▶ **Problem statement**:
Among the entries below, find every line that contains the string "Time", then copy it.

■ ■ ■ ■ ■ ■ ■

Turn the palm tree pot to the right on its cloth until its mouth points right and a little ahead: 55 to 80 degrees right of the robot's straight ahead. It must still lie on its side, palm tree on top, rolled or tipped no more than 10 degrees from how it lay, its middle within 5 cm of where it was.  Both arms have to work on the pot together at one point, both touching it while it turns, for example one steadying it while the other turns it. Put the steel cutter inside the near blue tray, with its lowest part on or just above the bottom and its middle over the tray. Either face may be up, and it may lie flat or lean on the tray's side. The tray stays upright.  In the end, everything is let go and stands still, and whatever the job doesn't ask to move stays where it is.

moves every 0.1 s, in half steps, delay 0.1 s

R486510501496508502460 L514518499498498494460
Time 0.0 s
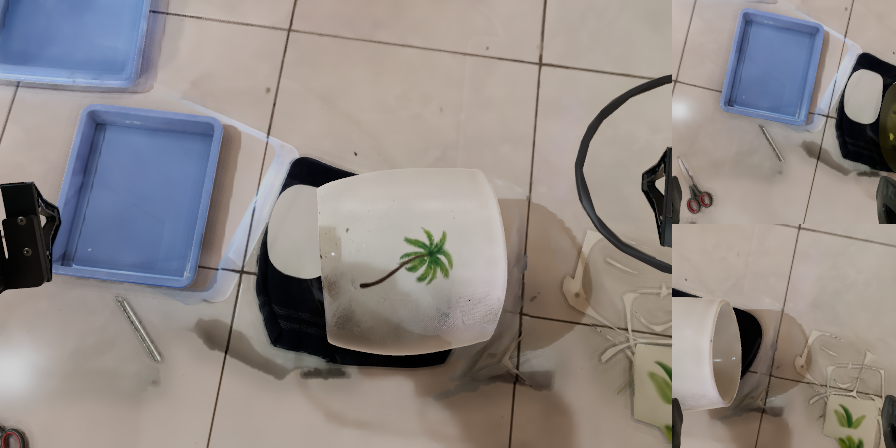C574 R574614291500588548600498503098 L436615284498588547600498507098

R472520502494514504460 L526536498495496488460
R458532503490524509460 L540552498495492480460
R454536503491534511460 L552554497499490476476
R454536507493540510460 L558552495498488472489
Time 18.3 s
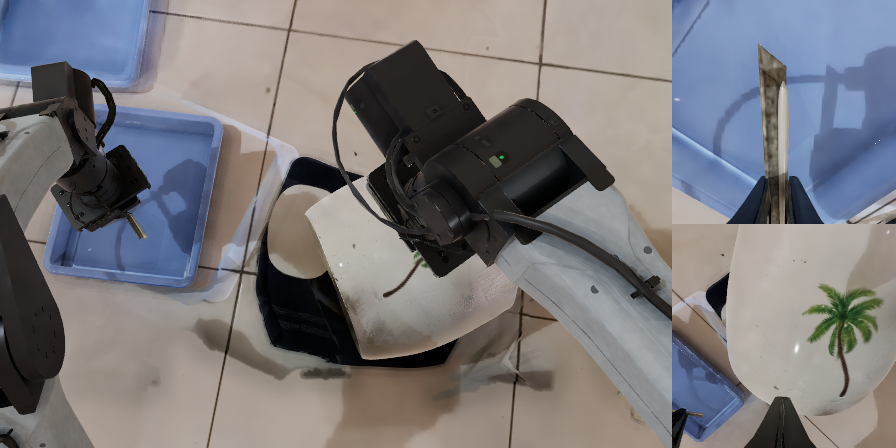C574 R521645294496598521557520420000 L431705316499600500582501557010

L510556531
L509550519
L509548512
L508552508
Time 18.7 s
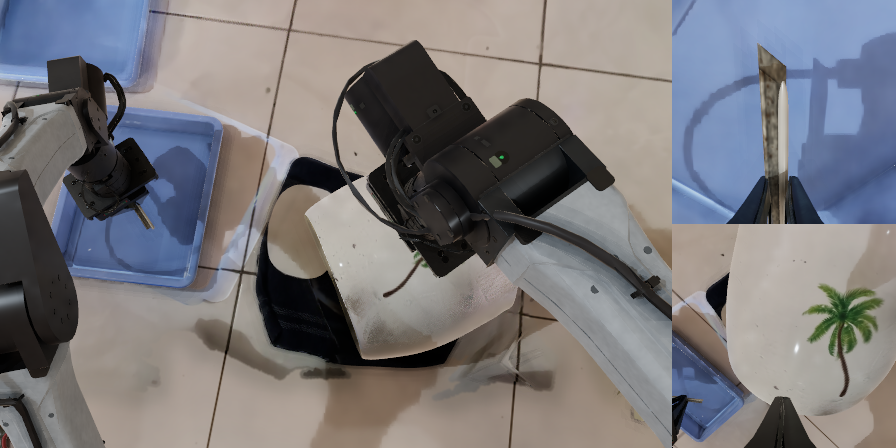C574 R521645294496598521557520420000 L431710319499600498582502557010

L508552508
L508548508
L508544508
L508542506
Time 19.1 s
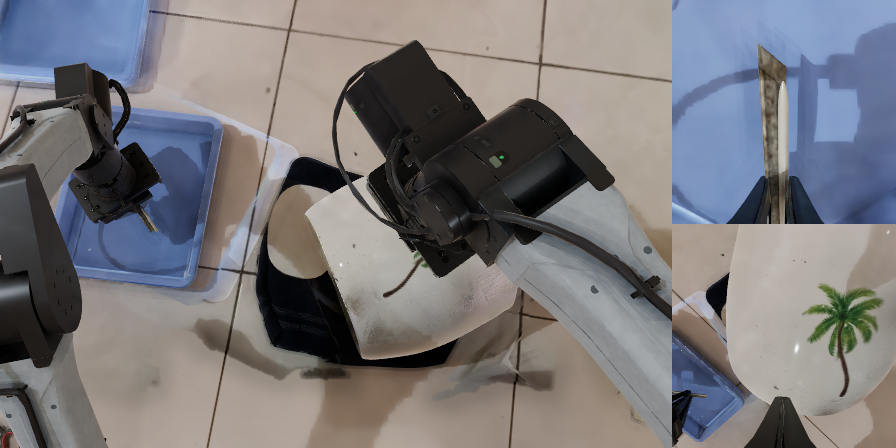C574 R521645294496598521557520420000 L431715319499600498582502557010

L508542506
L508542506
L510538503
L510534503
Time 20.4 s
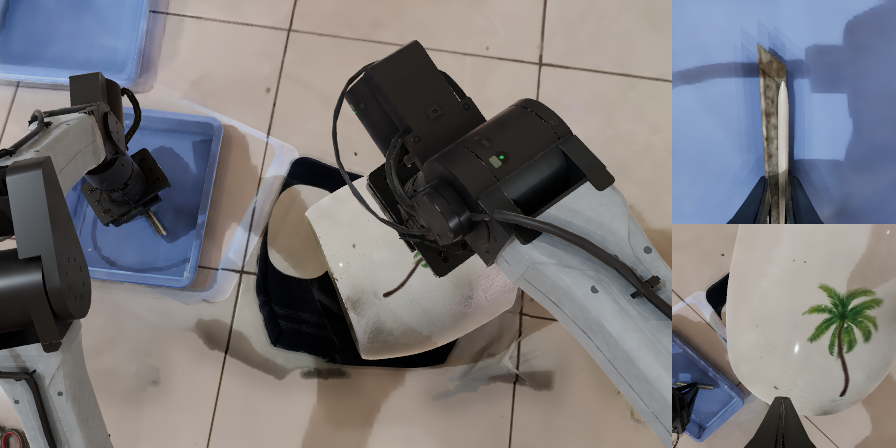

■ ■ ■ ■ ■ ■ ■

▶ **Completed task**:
Time 0.0 s
Time 18.3 s
Time 18.7 s
Time 19.1 s
Time 20.4 s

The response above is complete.